Per capire il Watergate occorre fare un passo indietro. Il 2 maggio 1972 era morto J. Edgar Hoover – indiscusso boss dell’Fbi e per decenni uno degli uomini più potenti d’America – lasciando un vuoto difficile da colmare. Convinto di diventarne il successore era W. Mark Felt, numero due del Bureau, che tre anni prima aveva incontrato casualmente alla Casa Bianca un tenente della U.S Navy assegnato al Pentagono: era Woodward. Poche ore dopo l’arresto notturno, l’Fbi aveva individuato il nome di E. Howard Hunt, ex agente Cia e autore di romanzi di spionaggio, nelle agende di due dei “ladri”, notizia che venne pubblicata (il 19 giugno) dal Washington Post .Era il primo tassello della ricostruzione che avrebbe permesso di collegare Nixon alla squadra di scassinatori. Bob Woodward lo aveva ottenuto da Felt, con cui era riuscito a creare un legame quasi di amicizia. Puntando sul suo risentimento per la mancata promozione, lo convinse a diventare una fonte segreta: Deep Throat, gola profonda.
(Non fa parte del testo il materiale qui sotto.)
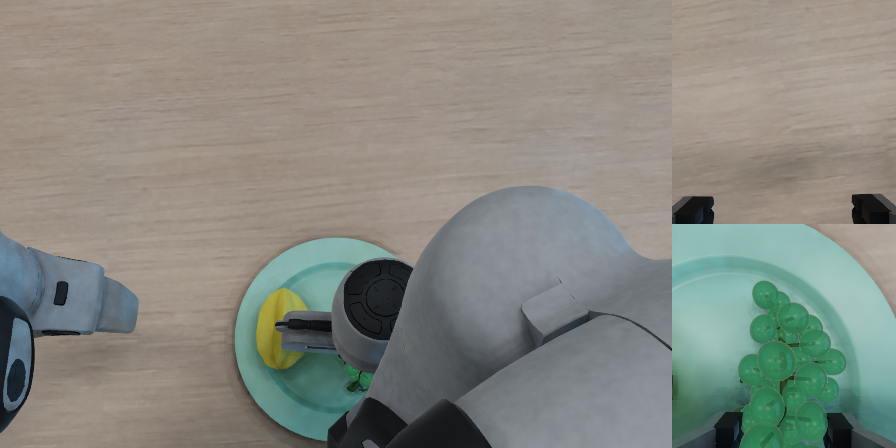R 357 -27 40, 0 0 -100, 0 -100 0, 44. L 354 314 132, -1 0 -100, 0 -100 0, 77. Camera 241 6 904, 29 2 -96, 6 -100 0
La prima volta che Carl Bernstein e Bob Woodward scrissero insieme un articolo fu domenica 18 luglio. Da allora divennero inseparabili e pubblicarono sempre in coppia. Il 1° agosto 1972 ilWashington Post rivela che un assegno da 25 mila dollari diretto alla campagna di Nixon era stato liquidato nel conto di uno degli arrestati al Watergate. È ancora poco chiaro cosa abbia spinto i potenti uomini della Casa Bianca a un’operazione di spionaggio di quel genere nei confronti del rivale democratico: Nixon quell’anno venne rieletto con facilità. La leggenda sostiene che il Watergate inizia per una questione di soldi e i “ladri” sembrano essere usciti dalla fantasia di un romanziere. Ma le decine di articoli delWashington Post e il meticoloso lavoro di due (o tre) eccezionali cronisti hanno dimostrato la realtà del complotto contro la democrazia. E dopo 50 anni sono diventati Storia.